Good news is most of the stuff that was causing me stress is now officially in the past, and I’m back to normal. I’m also walking more and attempting to eat healthier — hence the carrot and broccoli droppings in my kitchen versus chips and sausage.
*Folks are getting restless, especially the young. Our local police prevented a vandalism outbreak yesterday, but yeah we’re all sick and tired of being sick and tired. I get it, but I don’t get breaking shit because you’re bored. It is super hard to face another spring break with no where to go and no bars or restaurants to gather and no legal parties to whoop it up at. Don’t get me wrong my neighbors are certainly whooping it up, but it’s in smaller groups. We even broke the rules by going over to a friend’s place to eat a traditional dish from their home country (yum!) and sip some bevies, BUT we were home by curfew.
It’s even harder when we see people being able to frolic mask free in other parts of the world. As a friend of mine would say, “Come on man, it’s a mask. What’s so hard about wearing a mask?” Agreed. And not going to a bar is a lot easier than it is for those who can’t work and earn at that bar, so while I hate lockdown, I also know that again I am one of the lucky ones. Joe and I are also fully aware that if we didn’t have our local restrictions, we’d be out there mingling until the mingling did us in, and with our unhealthy lifestyle I doubt it would have been just a really bad cold or mild flu.
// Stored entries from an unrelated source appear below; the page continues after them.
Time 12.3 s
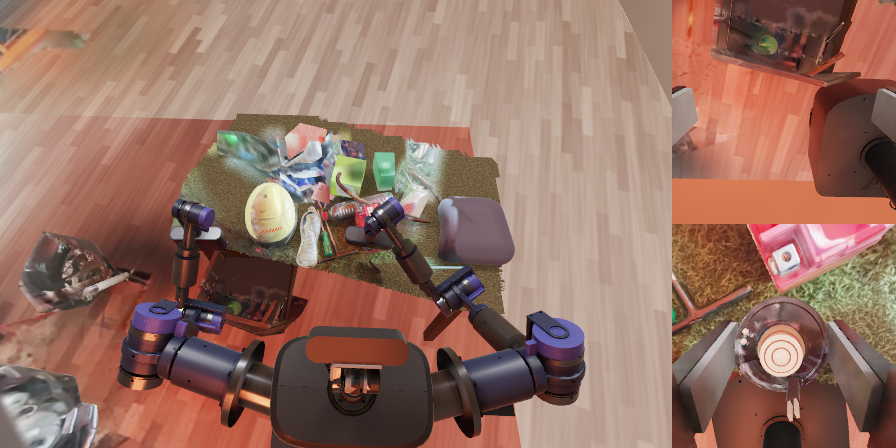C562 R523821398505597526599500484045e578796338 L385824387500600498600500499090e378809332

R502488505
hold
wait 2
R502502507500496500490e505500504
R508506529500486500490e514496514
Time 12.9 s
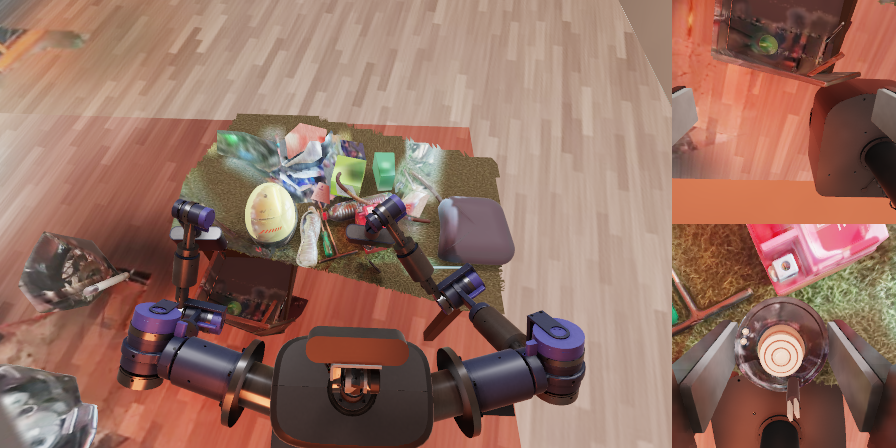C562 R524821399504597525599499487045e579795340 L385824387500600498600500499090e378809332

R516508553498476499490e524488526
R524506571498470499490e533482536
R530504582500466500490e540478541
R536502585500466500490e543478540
This time last year I would never in a million years have expected to still be here not going anywhere, but the key is I AM still here. It’ll be interesting to see where we are this time next year. Please tell me on a beach with sand in my ass and chilled rum in my hand.
As for work, I’m on the downhill. While there is no debating the extra stress this year has caused all of us, I am glad I got to work face to face with my kids. Was it the healthiest or smartest thing? I honestly don’t know, but my time with them has been as good for me as I believe it was for them. So, I’ll take that positive and cherish it. My job, as frustrating and unfair as it can sometimes be, is truly a gift, and I am so very grateful it is where my path has taken me.
On that note, the sun is fighting its way through our haze, so I should probably go take a walk — lol and then reward myself with a mimosa (it has vitamin C).